Jul 08, 2011 13:51
I just went out to run an errand and what I have now come to think of as "The Marionette Thing" happened. Which is to say, there I am, in the middle of congratulating my opposite neighbour on his ongoing recovery from a hip replacement (OMG irony alert!), and suddenly I'm on the tarmac with my face actually resting on the actual kerb. I cannot get up. And then after a second or two of flailing about, suddenly I can get up. How do you explain that to your neighbour. "Sorry, I'm a bit disabled," I say. "No, I'm fiiine. Ha ha ha. I am quite used to it."
This happens. My lovely birdy cardi is all covered in mud and grit. I've skinned both palms enough to make them sting, but not bleed, twisted my back and one knee quite painfully, got mud on my face, and I am furious with myself. This is not the worst thing my broken body does to me, but it's up there in the top three, not so much because of the risk of being physically hurt when it happens (I am so far beyond giving a shit about pain), so much as the sheer fury I have for myself during and after it.
And then the fear I have of going out again, after a bad one. This wasn't a bad one (a bad one puts you down an escalator, face first.)
I don't know what happens. There's no warning, no particular trigger other than it seems to happen on weeks when I am more tired than I realise. When it happens, I abruptly lose all power to my muscles. I remain conscious. But everything else has zero power going into it. As if I've been shot. Or as if someone's cut my strings. Or as if someone's just randomly flipped a power switch inside me to the "off" position, for a laugh.

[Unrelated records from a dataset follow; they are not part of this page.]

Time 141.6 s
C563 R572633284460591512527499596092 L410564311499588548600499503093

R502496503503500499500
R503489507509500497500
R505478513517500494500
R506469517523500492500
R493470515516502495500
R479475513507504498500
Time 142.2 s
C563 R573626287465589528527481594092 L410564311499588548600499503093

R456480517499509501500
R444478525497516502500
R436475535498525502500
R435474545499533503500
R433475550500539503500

For a split second I can't move (this is when I fall). Then I can move my limbs - but without any power, like a newborn. And then, a couple of seconds after it happened, everything works ok again - I can actually feel the power reconnect - and suddenly I can scramble up and deal with the embarrassment / injuries / concerned bystanders.
It is easier to deal with this when it happens when I'm alone. When I'm with someone I have to deal with what just happened to me AND the fact that they are concerned/embarrassed/don't know what to do/try to help me up.

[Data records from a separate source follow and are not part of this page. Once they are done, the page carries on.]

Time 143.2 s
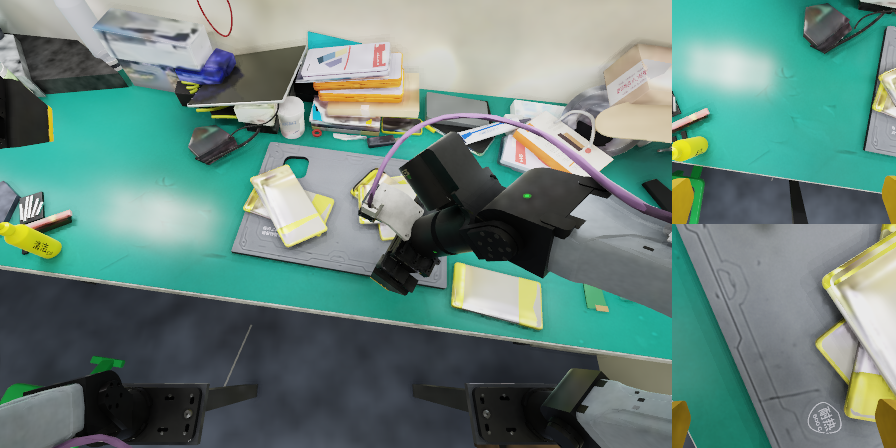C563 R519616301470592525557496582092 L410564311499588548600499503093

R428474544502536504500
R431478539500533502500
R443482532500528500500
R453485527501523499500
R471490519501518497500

If you're ever with me and it happens, I'll tell you what to do: point and laugh a bit. That way I can legitimately tell you to piss off and make weak V-signs at you. This will help me enormously.
What you mustn't do is try to help me up. Because if I'm still down there it means I don't have enough power to get up yet, and unless you think you can carry my ass (clue: no, you can't unless you brought several friends and a winch), it's best to leave me to it.
I came in and changed my muddy clothes and went straight back out. I could not put off my errand, and I know from experience that when this happens you have about a 20 minute adrenalin window where you remain unaware of having hurt yourself, during which you have to get your shit done, because once that wears off you're not going to feel like going anywhere for a bit. So I ran up the road, got my stuff, hurried back (it wore off about 3/4 of the way back: ow, also boo hoo), put things away, and then hid in the toilet, where the Team Garden can't see me, and had a nano-weep.
And now I'll wash my lovely cardi and have a cup of tea.